Tied in with the theme of fatherhood—and really inseparable from it—is disability. Willow is established from the first as a loving father to his son and daughter. His on-screen wife, Kaiya, played by Julie Peters, doesn’t appeal to the male gaze in the way preferred by casting directors, but the camera nonetheless lingers on her kind, good face and brilliant blue eyes. She is beautiful not because she is a Hollywood starlet, but because she is human. Her scenes with Warwick Davis convey real love and affection. The message it sent me is clear: people with disabilities aren’t sexless anodynes or cute playthings, but fully realized people who form relationships and have families.
And where you have families, you will have a society. The Nelwyns (possibly from the Welsh for “beautiful people”) are fully realized as people and as a people, much more so, even, than Tolkien’s hobbits. There are politics—Mark Northover’s Burglekutt, the village “big man” who resembles nothing so much as Chaucer’s miller, covets Willow’s land. There are friendships—Willow has a real relationship with his best friend Meegosh (David Steinberg). There is heroism—the Nelwyn warriors, led by Vonkhar (Phil Fondacaro) ably dispatch one of Bavmorda’s fearsome Death Dogs. At the village festival where Willow performs stage magic, we have establishing shots of the Nelwyns celebrating and performing a dance with palm branches. What is this dance?

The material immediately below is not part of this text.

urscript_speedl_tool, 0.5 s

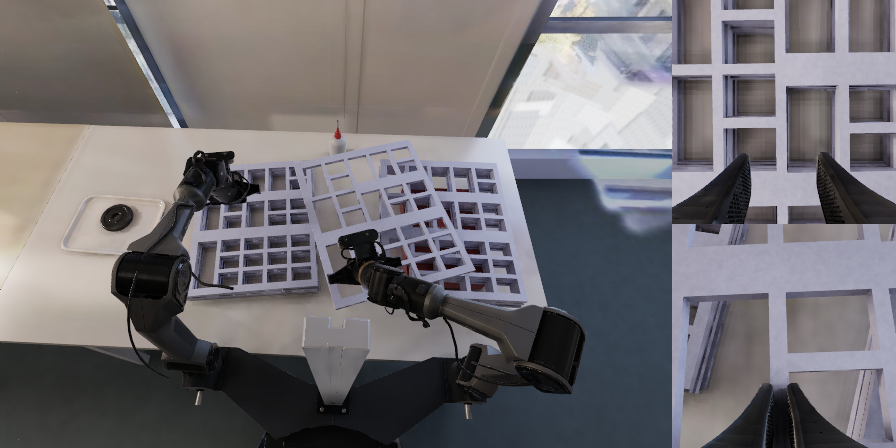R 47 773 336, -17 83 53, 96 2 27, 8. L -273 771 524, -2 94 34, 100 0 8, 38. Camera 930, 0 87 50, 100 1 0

Who knows—but it clearly means something. In short, these are not munchkins who seemingly spring into existence when Dorothy lands in Oz and exist only to further the protagonist down the Yellow Brick Road. There is no whimsical Lollipop Guild. Nelwyns don’t make toys in Santa’s workshop; they grow cabbages. The plot centers on Willow’s journey while the more conventionally “heroic” Kilmer and Whalley are reduced to supporting roles, but first the movie establishes that he comes from a fully-established society and culture.

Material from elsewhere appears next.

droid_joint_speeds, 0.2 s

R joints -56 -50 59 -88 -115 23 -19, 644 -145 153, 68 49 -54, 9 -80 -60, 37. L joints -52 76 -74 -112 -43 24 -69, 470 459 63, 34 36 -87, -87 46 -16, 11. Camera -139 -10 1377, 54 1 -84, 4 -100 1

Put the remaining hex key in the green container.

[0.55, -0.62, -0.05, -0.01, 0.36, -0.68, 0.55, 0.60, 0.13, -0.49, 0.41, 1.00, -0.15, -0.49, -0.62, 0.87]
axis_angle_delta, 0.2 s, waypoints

This is the exact opposite of early modern depictions of people with dwarfism. The “court dwarf” became very popular in the fifteenth and sixteenth centuries—often, as a pet and buffoon, rather than a fully-realized human being. For instance, the d’Este family of Italy, especially Isabella d’Este (1474–1539) kept several “court dwarves,” one of whom, “Crazy Catherine” (Caterina Matta) may have had intellectual or psychological disabilities but whose behaviors were considered amusing antics. This association of carnivalesque and licentious behavior with dwarfism extended well into modern times. For instance, the Munchkin actors on the Wizard of Oz were long (and inaccurately) held to have groped Judy Garland and held hell-raising parties.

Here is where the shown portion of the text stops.